Immagine dell'articolo:Slot: “We hardly gave a chance away but the ball kept going in for the opposition”

Set Pieces Reflect Wider Tactical Picture

Liverpool’s vulnerability at dead balls earlier this campaign mirrored broader defensive instability.

Slot acknowledged that fortune played a role. “We all knew that it couldn’t go on like that because we we hardly gave away a chance in set pieces but every ball went in and we created multiple opportunities to score and the ball didn’t go in,” he said. The numbers support that view. Data from Opta and FBref showed Liverpool conceding a disproportionate share of goals relative to expected set-piece xG, a trend analysts predicted would regress.

For someone building dashboards and value-edge boards like you have been, it is a classic case of variance correcting over time.

Analytical Evidence Suggests Regression to Mean

Liverpool’s recent uptick, clean sheets from set plays against Brighton and Sunderland, improved aerial duel win rates, suggests improvement rooted in probability rather than panic. Analysts inside the club reportedly tracked shot-quality metrics showing opponents scoring from low-probability headers.

Slot’s comments reflect that calm approach. Rather than scapegoating Briggs, he framed the issue as variance and patience. That stance aligns with Liverpool’s recruitment and tactical philosophy under sporting director Richard Hughes: evidence-led decisions, minimal emotional swings.

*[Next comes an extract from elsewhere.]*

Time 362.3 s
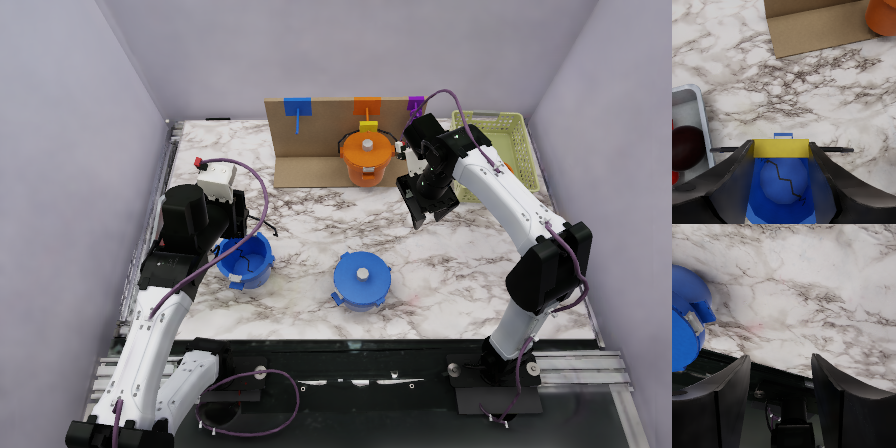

Liverpool’s Marginal Gains Still Matter

Liverpool’s improvements here could be decisive. With Arne Slot balancing squad rotation, pressing intensity and attacking fluidity, every extra goal from a corner—or prevented from one—adds points. For a side chasing consistency after last season’s title high, that matters.

Slot’s defence of Briggs is therefore not sentiment; it is strategy. Accountability sits with the manager, trust remains with the staff, and process continues. Liverpool’s story this season has always been about evolution, not upheaval.